Kasus Tertinggi pada Bulan Juni
PALANGKA RAYA-Kemarau basah yang melanda wilayah Kalimantan Tengah (Kalteng) saat ini menyebabkan sering turun hujan. Kondisi ini dapat berpengaruh pada peningkatan kasus demam berdarah dengue (DBD). Karena itu dinas kesehatan mewanti-wanti masyarakat agar mewaspadai ancaman berbagai penyakit yang bisa muncul saat musim seperti ini.

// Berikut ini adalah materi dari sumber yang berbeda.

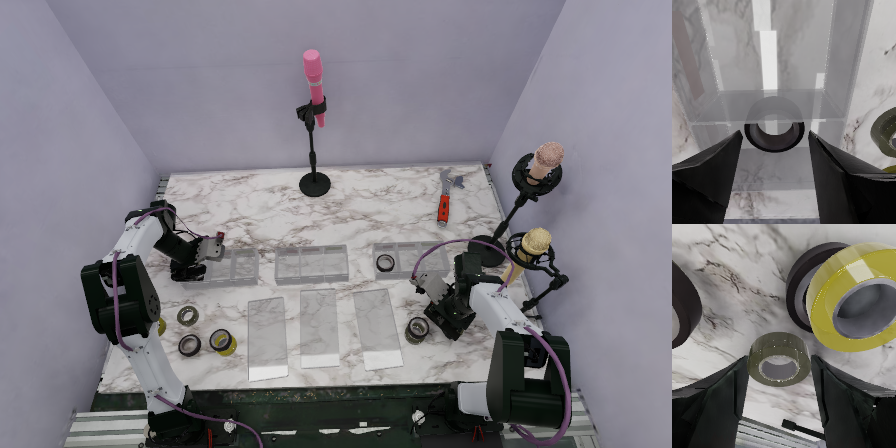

Kepala Dinas Kesehatan (Dinkes) Provinsi Kalteng Suyuti Syamsul melalui Kepala Bidang Pengendalian dan Pemberantasan Penyakit dr Riza Syahputra MAP mengatakan, sejauh ini belum terjadi peningkatan kasus DBD. Meski demikian, pihaknya tetap mengingatkan masyarakat untuk selalu waspada, karena kasus DBD tetap berpotensi meningkat.
“Kalau kami ambil tren kasus tiga bulan terakhir se-Kalteng, Juli ada 29 kasus, Agustus malah turun jadi 14 kasus, lalu September sejauh ini per tanggal 9 ada 6 kasus,” bebernya, Senin (12/9).
Memang dilihat dari tren kasus DBD tiga bulan terakhir justru menunjukkan penurunan. Namun, bulan sebelumnya yaitu bulan Juni kasus DBD se-Kalteng menunjukkan angka paling tinggi. “Kalau kita lihat tren kasus di bulan Juni, itu angka paling tinggi tahun ini yaitu 114 kasus,” tuturnya.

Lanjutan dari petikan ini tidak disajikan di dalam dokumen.